In our last post, we looked at the IPMI SEL and how you can use that to gather events recorded by the hardware. In this installment, we'll take a look at a different sub-system – storage. In particular, we'll look at internal RAID card support so you can see the health of your RAID volumes and detect when disk drives fail.
At present, there are a few different RAID cards that are instrumented via the CIM code available from VMware and our partners, and that list will continue to grow over time. Starting in version 3.5, VMware developed a rudimentary CIM provider for LSI MegaRAID and IR cards that implements a small portion of the SNIA SMI-S Host Hardware RAID Controller Profile. The intention of this implementation was simply to report the health of the RAID volumes on the system and very basic configuration information, so users can take preventative action should a drive or component fail, before actual data loss occurs. Subsequent to 3.5, LSI developed their own implementation of the HHRC profile, which expands on the capabilities to include the ability to create RAID volumes, and perform other operations on the card. HP has also implemented an HHRC provider for their Smart Array internal RAID controllers. In this post, we'll focus on the basic read-only aspects for now, and we'll come back to some of the advanced capabilities of the LSI provider in a later post.

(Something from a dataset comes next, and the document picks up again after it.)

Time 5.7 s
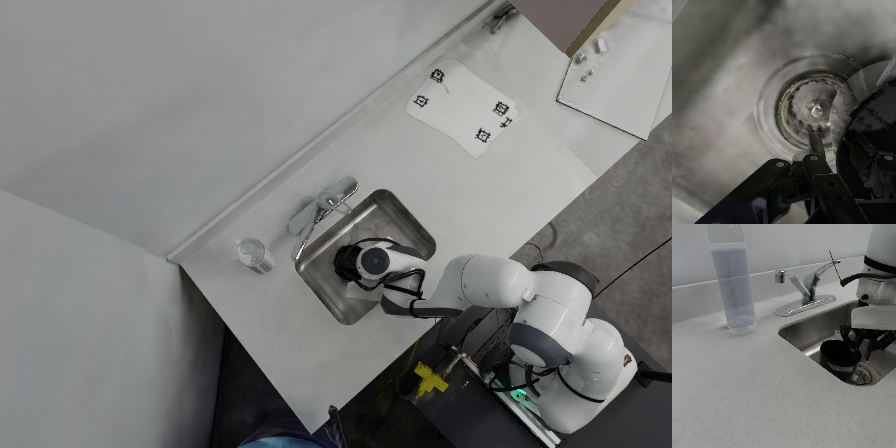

Before we dive into code, and look at the results on a few different systems, we need to talk a little about another CIM concept called "namespace." In CIM, the classes and instances you access exist within a namespace. There are two "well known" namespaces called "root/interop" and "root/cimv2" where the former is used to advertise profiles (we'll touch on that in more detail in a later post) along with other core infrastructure information, and the latter is the default implementation for the system. In VMware's case, our primary implementations exist in root/cimv2, and if you look back at the prior examples, they all hard-coded that namespace. When another vendor adds new functionality to the system, they typically place that implementation into a different namespace so there isn't any collision with the core system instrumentation. There's an easy way to discover all the namespaces on the system. Just query for the CIM_Namespace class in the root/interop namespace. Here's a short excerpt of code that does that:
def getNamespaces(server, username, password):
client = pywbem.WBEMConnection('https://'+server <https://%27+server> ,
(username, password),
'root/interop')
list = client.EnumerateInstances('CIM_Namespace', PropertyList=['Name'])
return set(map(lambda x: x['Name'], list))

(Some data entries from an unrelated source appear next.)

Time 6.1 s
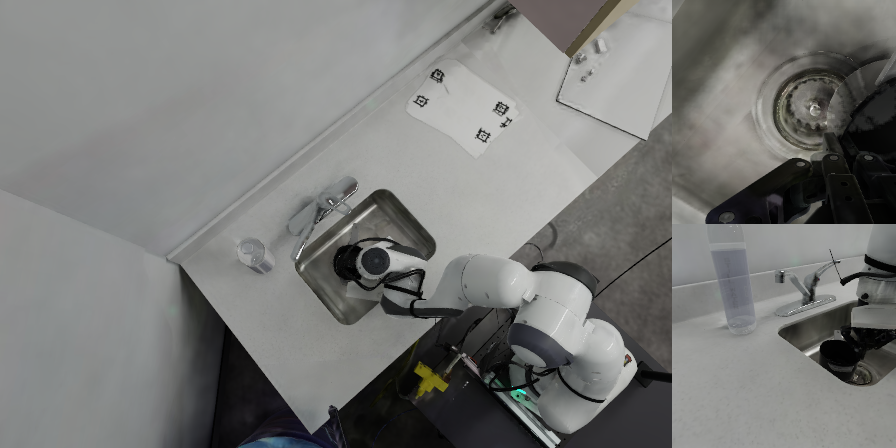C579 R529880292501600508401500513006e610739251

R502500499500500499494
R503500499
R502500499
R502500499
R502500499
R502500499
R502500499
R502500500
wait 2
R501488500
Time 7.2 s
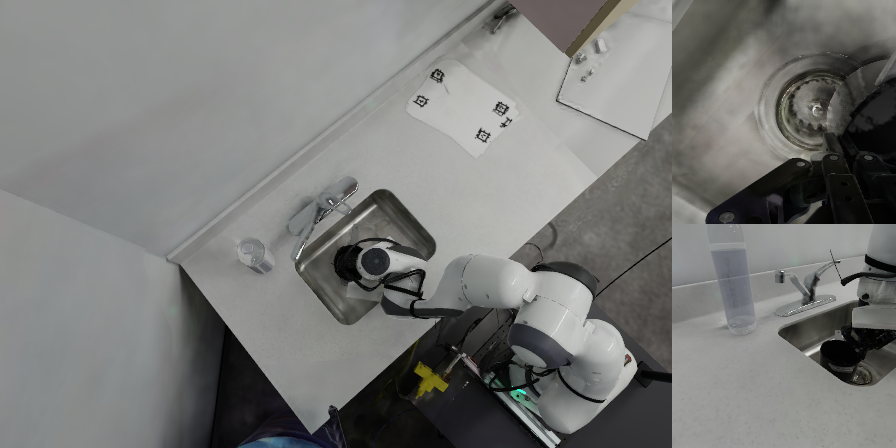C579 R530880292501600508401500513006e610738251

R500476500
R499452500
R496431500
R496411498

One little trick we're using in the above code is an optional parameter to EnumerateInstances called "PropertyList" which allows you to filter the properties in the results to speed things up. Since we know we only care about the Name property, we can skip all the other properties so they don't have to be sent over the network. Now if you run this on a ESXi 4.0 system, you might see something like the following: (output will vary depending on what add-on VIBs you've installed on your system.)
>>> getNamespaces(server, username, password)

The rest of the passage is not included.